Revisiting Sentiment Analysis for Software Engineering in the Era of Large Language Models

Software development is an inherently collaborative process, where various stakeholders frequently express their opinions and emotions across diverse platforms. Recognizing the sentiments conveyed in these interactions is crucial for the effective development and ongoing maintenance of software systems. For instance, app developers can harness sentiment analysis of app users' reviews to enhance the quality of their app. Over the years, many tools have been proposed to aid in sentiment analysis, but accurately identifying the sentiments expressed in software engineering datasets remains challenging. Recent advances have showcased the potential of fine-tuned pre-trained language models in handling software engineering datasets, albeit they grapple with the shortage of labeled data. With the emergence of large language models (LLMs), it is pertinent to investigate how these models perform in the context of sentiment analysis for software engineering. In this work, we undertake a comprehensive empirical study using five established software engineering datasets. We assess the performance of three open-source LLMs in both zero-shot and few-shot scenarios. Additionally, we draw comparisons between fine-tuned pre-trained smaller language models and LLMs employing prompts. Our experimental findings demonstrate that LLMs exhibit state-of-the-art performance on datasets marked by limited training data and imbalanced distributions. LLMs can also achieve excellent performance under a zero-shot setting.
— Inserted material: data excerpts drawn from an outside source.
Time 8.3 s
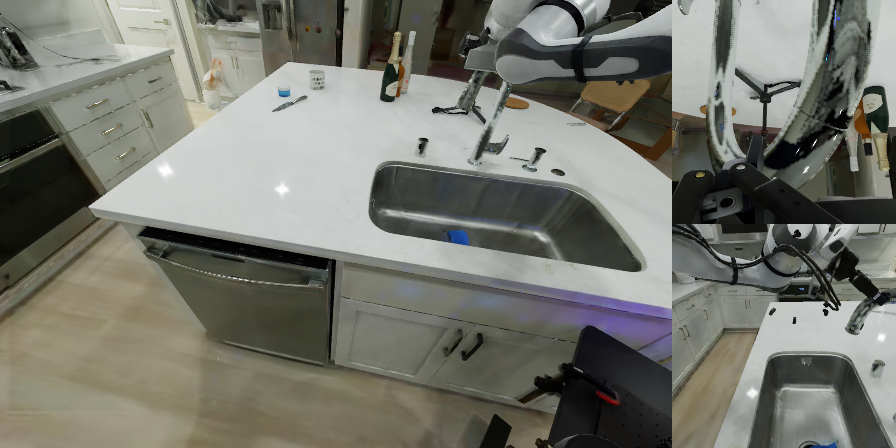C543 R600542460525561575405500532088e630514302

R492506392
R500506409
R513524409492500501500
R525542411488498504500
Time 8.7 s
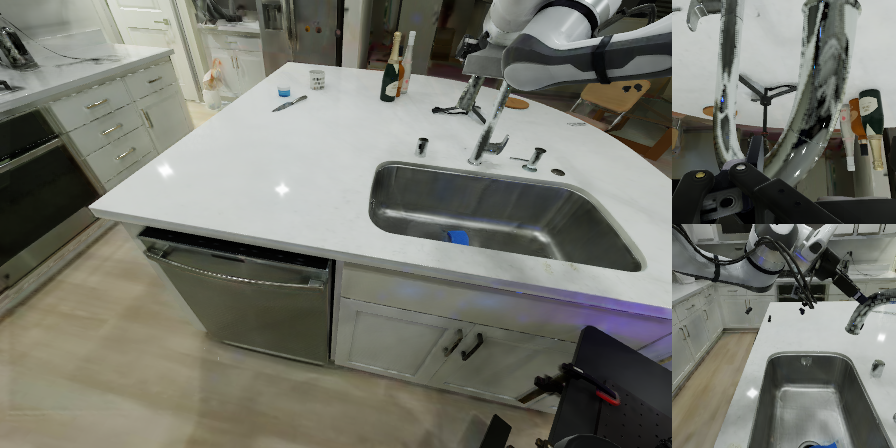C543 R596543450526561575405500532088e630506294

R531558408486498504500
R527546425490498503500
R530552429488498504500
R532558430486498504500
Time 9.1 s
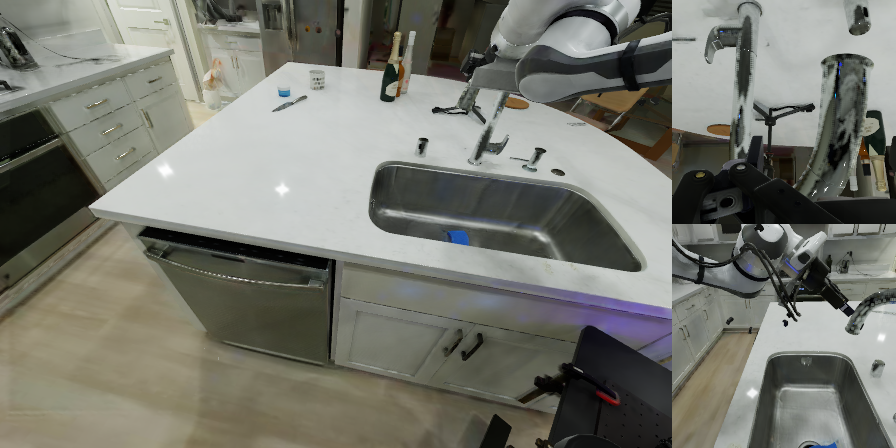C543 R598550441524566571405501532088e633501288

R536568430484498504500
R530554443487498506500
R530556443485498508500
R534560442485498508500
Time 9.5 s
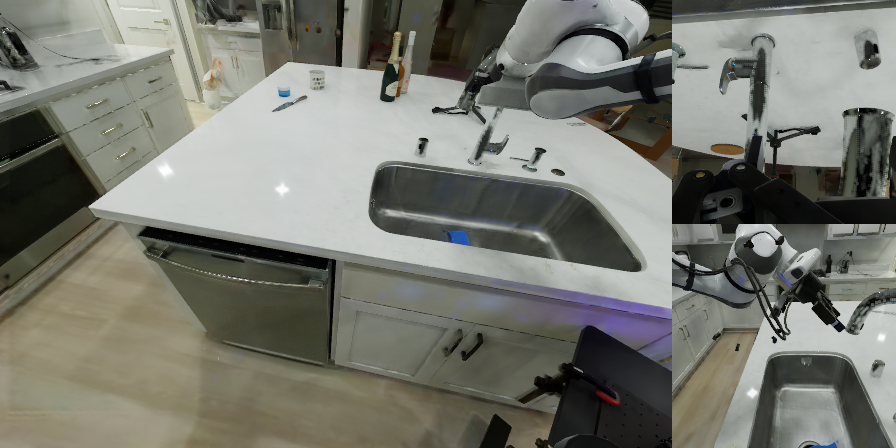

However, when ample training data is available, or the dataset exhibits a more balanced distribution, fine-tuned smaller language models can still achieve superior results.

翻译：软件开发本质上是一个协作过程，不同利益相关者经常在各类平台上表达观点和情感。识别这些交互中所传达的情感对于软件系统的有效开发和持续维护至关重要。例如，应用开发者可以通过分析用户评论中的情感来提升应用质量。多年来，学界提出了多种工具有助于情感分析，但准确识别软件工程数据集中表达的情感仍具挑战性。近年来的进展展示了微调预训练语言模型在处理软件工程数据集方面的潜力，尽管这些模型仍面临标注数据匮乏的问题。随着大型语言模型的出现，探究这些模型在软件工程情感分析中的表现具有现实意义。本研究基于五个公认的软件工程数据集开展了全面实证研究，评估了三款开源大型语言模型在零样本和少样本场景下的性能，并通过提示工程对比了微调预训练小模型与大型语言模型的表现。实验结果表明：大型语言模型在训练数据有限且分布不均衡的数据集上展现出最优性能，并能在零样本设置下取得优异效果；但在训练数据充足或数据集分布相对均衡时，微调后的小模型仍可达成更优结果。